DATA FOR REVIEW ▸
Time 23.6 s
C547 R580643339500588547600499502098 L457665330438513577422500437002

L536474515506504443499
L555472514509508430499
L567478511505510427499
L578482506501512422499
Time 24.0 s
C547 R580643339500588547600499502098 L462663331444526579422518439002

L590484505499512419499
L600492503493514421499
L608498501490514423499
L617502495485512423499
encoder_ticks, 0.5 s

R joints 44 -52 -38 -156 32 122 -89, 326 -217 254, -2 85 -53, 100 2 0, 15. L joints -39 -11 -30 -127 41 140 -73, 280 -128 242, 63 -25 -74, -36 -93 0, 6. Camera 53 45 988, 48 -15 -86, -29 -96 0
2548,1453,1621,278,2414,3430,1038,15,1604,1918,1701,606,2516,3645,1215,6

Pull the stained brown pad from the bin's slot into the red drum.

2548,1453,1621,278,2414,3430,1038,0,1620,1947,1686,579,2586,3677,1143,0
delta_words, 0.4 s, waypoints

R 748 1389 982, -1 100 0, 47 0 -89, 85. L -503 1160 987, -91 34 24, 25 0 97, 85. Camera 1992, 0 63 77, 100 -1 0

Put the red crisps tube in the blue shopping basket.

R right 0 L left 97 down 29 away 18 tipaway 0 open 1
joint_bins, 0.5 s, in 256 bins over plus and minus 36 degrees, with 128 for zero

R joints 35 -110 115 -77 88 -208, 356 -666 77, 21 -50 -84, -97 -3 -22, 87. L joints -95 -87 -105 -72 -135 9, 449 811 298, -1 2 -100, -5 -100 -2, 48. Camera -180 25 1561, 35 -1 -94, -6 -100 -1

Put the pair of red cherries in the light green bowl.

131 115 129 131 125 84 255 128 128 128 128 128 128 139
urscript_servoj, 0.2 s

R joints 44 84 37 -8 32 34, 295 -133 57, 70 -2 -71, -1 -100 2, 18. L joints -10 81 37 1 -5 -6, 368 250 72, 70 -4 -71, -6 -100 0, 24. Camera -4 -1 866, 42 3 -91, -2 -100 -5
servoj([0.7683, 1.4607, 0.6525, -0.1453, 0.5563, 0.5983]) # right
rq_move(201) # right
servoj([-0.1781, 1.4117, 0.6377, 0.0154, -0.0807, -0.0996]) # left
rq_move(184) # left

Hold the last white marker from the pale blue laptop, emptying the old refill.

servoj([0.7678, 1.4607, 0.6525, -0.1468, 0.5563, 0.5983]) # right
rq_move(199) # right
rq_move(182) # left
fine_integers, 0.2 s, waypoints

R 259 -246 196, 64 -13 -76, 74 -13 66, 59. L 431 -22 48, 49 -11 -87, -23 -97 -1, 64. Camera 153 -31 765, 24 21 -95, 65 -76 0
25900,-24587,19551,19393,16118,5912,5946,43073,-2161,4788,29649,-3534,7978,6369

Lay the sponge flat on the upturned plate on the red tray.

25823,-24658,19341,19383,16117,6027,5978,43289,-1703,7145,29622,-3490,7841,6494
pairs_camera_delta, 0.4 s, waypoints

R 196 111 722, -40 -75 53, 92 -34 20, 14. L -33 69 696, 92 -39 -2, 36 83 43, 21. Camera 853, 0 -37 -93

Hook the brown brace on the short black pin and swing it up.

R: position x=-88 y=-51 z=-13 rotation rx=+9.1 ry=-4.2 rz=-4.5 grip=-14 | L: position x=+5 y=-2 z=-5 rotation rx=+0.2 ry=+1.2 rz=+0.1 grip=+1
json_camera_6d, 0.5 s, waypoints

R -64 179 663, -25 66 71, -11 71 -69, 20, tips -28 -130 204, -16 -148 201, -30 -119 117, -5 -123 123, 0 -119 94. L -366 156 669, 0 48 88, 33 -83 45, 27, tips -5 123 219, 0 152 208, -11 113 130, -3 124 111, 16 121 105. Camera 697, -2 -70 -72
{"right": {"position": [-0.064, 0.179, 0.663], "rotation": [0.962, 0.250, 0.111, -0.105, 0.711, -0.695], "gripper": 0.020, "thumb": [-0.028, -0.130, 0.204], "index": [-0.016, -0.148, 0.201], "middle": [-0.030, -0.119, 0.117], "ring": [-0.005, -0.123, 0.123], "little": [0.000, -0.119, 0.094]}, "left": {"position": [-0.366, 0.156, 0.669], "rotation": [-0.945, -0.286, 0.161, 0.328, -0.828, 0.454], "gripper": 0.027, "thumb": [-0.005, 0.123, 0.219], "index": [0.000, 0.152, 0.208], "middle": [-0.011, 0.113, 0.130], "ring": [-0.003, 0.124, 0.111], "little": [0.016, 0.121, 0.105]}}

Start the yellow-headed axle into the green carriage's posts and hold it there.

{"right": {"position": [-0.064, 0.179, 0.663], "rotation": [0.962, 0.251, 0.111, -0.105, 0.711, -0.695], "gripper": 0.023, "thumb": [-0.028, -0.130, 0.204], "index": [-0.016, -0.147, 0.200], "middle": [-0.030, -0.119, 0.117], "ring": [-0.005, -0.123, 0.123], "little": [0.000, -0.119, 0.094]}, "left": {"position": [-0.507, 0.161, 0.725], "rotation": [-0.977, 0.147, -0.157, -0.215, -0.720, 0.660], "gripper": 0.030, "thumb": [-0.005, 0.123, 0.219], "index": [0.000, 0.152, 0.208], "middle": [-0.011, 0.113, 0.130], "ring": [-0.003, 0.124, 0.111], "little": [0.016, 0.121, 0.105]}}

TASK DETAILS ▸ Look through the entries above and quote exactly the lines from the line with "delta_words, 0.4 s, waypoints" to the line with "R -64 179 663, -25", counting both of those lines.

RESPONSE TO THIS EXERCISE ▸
delta_words, 0.4 s, waypoints

R 748 1389 982, -1 100 0, 47 0 -89, 85. L -503 1160 987, -91 34 24, 25 0 97, 85. Camera 1992, 0 63 77, 100 -1 0

Put the red crisps tube in the blue shopping basket.

R right 0 L left 97 down 29 away 18 tipaway 0 open 1
joint_bins, 0.5 s, in 256 bins over plus and minus 36 degrees, with 128 for zero

R joints 35 -110 115 -77 88 -208, 356 -666 77, 21 -50 -84, -97 -3 -22, 87. L joints -95 -87 -105 -72 -135 9, 449 811 298, -1 2 -100, -5 -100 -2, 48. Camera -180 25 1561, 35 -1 -94, -6 -100 -1

Put the pair of red cherries in the light green bowl.

131 115 129 131 125 84 255 128 128 128 128 128 128 139
urscript_servoj, 0.2 s

R joints 44 84 37 -8 32 34, 295 -133 57, 70 -2 -71, -1 -100 2, 18. L joints -10 81 37 1 -5 -6, 368 250 72, 70 -4 -71, -6 -100 0, 24. Camera -4 -1 866, 42 3 -91, -2 -100 -5
servoj([0.7683, 1.4607, 0.6525, -0.1453, 0.5563, 0.5983]) # right
rq_move(201) # right
servoj([-0.1781, 1.4117, 0.6377, 0.0154, -0.0807, -0.0996]) # left
rq_move(184) # left

Hold the last white marker from the pale blue laptop, emptying the old refill.

servoj([0.7678, 1.4607, 0.6525, -0.1468, 0.5563, 0.5983]) # right
rq_move(199) # right
rq_move(182) # left
fine_integers, 0.2 s, waypoints

R 259 -246 196, 64 -13 -76, 74 -13 66, 59. L 431 -22 48, 49 -11 -87, -23 -97 -1, 64. Camera 153 -31 765, 24 21 -95, 65 -76 0
25900,-24587,19551,19393,16118,5912,5946,43073,-2161,4788,29649,-3534,7978,6369

Lay the sponge flat on the upturned plate on the red tray.

25823,-24658,19341,19383,16117,6027,5978,43289,-1703,7145,29622,-3490,7841,6494
pairs_camera_delta, 0.4 s, waypoints

R 196 111 722, -40 -75 53, 92 -34 20, 14. L -33 69 696, 92 -39 -2, 36 83 43, 21. Camera 853, 0 -37 -93

Hook the brown brace on the short black pin and swing it up.

R: position x=-88 y=-51 z=-13 rotation rx=+9.1 ry=-4.2 rz=-4.5 grip=-14 | L: position x=+5 y=-2 z=-5 rotation rx=+0.2 ry=+1.2 rz=+0.1 grip=+1
json_camera_6d, 0.5 s, waypoints

R -64 179 663, -25 66 71, -11 71 -69, 20, tips -28 -130 204, -16 -148 201, -30 -119 117, -5 -123 123, 0 -119 94. L -366 156 669, 0 48 88, 33 -83 45, 27, tips -5 123 219, 0 152 208, -11 113 130, -3 124 111, 16 121 105. Camera 697, -2 -70 -72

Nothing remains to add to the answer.